From what I see there i seriously doubt this is memory related. I also doubt it is overloading the cpu since you have 32 functional cores and they appear to be only lightly loaded with the reported frequencies.

More info would be needed and potentially the output of htop or iotop or top may give more info when the “freeze” seems to occur. That at least may show what process is using the most cpu times.

What i would be most concerned about is this nearly full btrfs file system which may dramatically affect system performance in some circumstances.

ID-1: / size: 929.93 GiB used: 776.38 GiB (83.5%) fs: btrfs
dev: /dev/nvme0n1p3
ID-4: /home size: 929.93 GiB used: 776.38 GiB (83.5%) fs: btrfs
dev: /dev/nvme0n1p3
1 Like

I am indeed not 100% sure that in each case it’s memory related, since I have no way of checking after the system freezes (tried ctrl+alt+F3, but even if it works, I get timed-out trying to log in).
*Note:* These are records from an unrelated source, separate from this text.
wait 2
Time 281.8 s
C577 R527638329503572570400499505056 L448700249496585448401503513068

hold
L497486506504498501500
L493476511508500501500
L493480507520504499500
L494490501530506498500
However, sometimes I am 90% sure it’s memory related, because I am actively checking memory consumption because I am working with big amounts of data.
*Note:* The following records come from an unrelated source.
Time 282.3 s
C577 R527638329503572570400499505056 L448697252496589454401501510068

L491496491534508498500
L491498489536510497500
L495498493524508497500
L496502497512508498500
What i would be most concerned about is this nearly full btrfs file system which may dramatically affect system performance in some circumstances.
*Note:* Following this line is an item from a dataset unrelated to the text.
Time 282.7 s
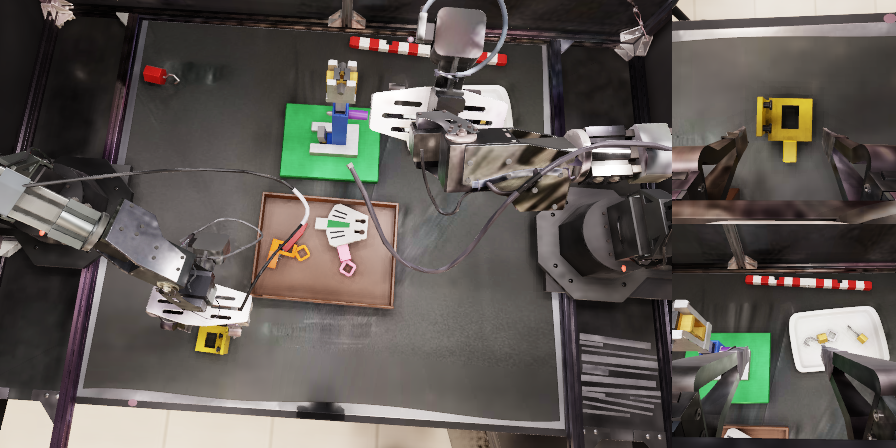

Thanks for the info, I didn’t know about this.

That may also be related since there may be some temporary files used to manipulate the data which could use space in the file system.

Having one or more of the ‘top’ displays running continuously before the system encounters the slow down may provide some clues.

there may be some temporary files used to manipulate the data which could use space in the file system.

If you’re referring to the full btrfs, I don’t think so. The programs that I use are using only RAM, no filesystem writes, only reads sometimes. Maybe I’ll try to write a synthetic test when I am done with the stuff thats currently running on my PC.

Do you have another machine you can ssh into your dev machine from?

If so try running some commands to see what happens leading up to the freeze.
In one ssh run sudo journalctl -f in another run top.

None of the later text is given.